Newer
Older
Assignment 1
- What is the kernel trick?
Since we can rewrite the 𝐿^2 regularised linear regression formula to a form where non-linear transformations 𝝓(x) only appear via inner product, we do not have to design a 𝑑-dimensional vector 𝝓(x) and derive its inner product.
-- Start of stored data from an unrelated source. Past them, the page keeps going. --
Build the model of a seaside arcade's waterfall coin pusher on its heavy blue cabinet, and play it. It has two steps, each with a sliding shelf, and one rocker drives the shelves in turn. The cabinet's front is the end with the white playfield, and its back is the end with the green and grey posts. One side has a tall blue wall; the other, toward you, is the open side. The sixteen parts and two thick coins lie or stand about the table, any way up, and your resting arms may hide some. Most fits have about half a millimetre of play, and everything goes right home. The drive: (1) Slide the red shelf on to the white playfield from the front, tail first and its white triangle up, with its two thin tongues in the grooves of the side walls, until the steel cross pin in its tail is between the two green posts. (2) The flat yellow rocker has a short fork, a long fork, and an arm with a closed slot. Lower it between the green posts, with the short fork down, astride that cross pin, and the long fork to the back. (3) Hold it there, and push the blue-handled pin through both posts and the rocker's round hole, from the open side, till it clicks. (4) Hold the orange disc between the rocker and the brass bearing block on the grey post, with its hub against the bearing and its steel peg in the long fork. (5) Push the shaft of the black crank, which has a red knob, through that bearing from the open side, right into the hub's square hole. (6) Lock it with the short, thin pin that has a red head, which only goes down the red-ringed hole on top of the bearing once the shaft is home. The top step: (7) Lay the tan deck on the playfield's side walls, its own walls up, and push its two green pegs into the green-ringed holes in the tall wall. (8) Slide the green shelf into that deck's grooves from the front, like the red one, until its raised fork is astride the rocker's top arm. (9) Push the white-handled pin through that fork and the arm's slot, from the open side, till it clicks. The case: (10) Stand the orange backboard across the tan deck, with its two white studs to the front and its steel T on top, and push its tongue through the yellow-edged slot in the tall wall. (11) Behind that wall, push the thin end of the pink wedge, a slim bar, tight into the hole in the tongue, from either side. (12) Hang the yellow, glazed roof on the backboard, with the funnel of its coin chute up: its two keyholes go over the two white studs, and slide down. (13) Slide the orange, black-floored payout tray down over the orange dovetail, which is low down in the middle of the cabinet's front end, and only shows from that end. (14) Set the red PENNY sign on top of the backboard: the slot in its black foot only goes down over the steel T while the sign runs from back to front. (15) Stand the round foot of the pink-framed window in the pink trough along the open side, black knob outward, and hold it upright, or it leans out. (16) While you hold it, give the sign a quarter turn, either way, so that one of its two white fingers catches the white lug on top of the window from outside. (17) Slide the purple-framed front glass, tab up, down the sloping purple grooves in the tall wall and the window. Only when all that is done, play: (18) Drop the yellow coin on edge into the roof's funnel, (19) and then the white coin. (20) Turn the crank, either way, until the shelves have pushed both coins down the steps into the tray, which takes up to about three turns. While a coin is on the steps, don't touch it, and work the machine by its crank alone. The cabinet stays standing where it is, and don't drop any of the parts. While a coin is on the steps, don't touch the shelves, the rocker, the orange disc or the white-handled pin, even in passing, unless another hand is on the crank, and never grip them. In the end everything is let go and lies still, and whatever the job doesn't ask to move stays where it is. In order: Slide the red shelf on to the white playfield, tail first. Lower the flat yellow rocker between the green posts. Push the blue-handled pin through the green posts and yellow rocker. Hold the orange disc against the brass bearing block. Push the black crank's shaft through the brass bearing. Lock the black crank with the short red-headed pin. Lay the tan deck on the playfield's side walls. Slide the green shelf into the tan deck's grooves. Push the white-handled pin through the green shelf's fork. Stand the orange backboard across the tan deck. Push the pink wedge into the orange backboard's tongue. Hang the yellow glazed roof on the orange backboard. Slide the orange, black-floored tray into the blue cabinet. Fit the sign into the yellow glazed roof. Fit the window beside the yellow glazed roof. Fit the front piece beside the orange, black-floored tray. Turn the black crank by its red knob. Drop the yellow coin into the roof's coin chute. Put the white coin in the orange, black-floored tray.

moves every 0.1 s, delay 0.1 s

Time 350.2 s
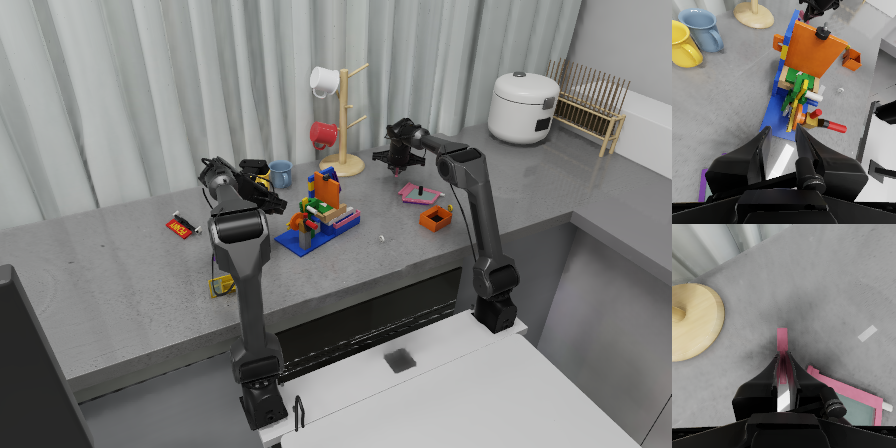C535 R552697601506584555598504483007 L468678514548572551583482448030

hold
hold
Instead, we can just choose a kernel
𝜅(x, x') directly where the kernel is the inner product of two non-linear input transformations according to:
𝜅(x, x') = 𝝓(x)^T𝝓(x').
This is known as the kernel trick:
If x enters the model as 𝝓(x)^T𝝓(x') only, we can choose a kernel 𝜅(x, x') instead of chosing 𝝓(x). p. 194
- In the literature, it is common to see a formulation of SVMs that makes use of a hyperparameter. What is the purpose of this hyperparameter?
The hyperparameter C is the regularization term in the dual formulation of SVMs:
\[
\alpha = \arg \min_\alpha \left( \frac{1}{2} \alpha^T K(X, X) \alpha - \alpha^T y \right)
\]
\[
\text{subject to } \lvert \alpha_i \rvert \leq \frac{1}{2n\lambda} \quad \text{and} \quad 0 \leq \alpha_i y
\]
with \[y(x^\star) = \operatorname{sign} \left( b + \alpha^T K(X, x^\star) \right)\].
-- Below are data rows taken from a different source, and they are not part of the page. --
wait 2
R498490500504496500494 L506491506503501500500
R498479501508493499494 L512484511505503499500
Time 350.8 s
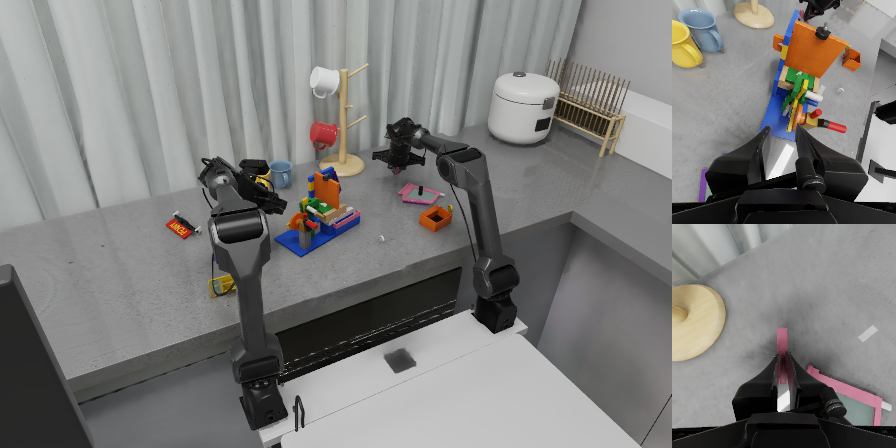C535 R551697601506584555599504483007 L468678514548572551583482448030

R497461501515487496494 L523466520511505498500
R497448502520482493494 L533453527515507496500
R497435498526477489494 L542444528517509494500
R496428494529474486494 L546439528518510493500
Here \[C = \frac{1}{2n\lambda}\]. p. 211
- In neural networks, what do we mean by mini-batch and epoch?
We call a small subsample of data a mini-batch, which typically can contain 𝑛𝑏 = 10, 𝑛𝑏 = 100, or 𝑛𝑏 = 1 000
data points. One complete pass through the training data is called an epoch, and consequently consists of 𝑛/𝑛𝑏 iterations. p. 125
Assignment 4
4.1
Results look good. reed curve is almost the same as blue. 10 hidden units seem to be quite suffiecient. Some off points between 5 and 7.
4.2
h1 gives a very bad predictions of e learned NN on the test data.
h2: The ReLU function does not have defined derivative when max(0,x) is used. Instead ifelse(x>0,x,0) is used. The prediction is quite good for Var < 4 but then off.
h3: Good predctions for all Var, but not as good as sigmoid as activation function.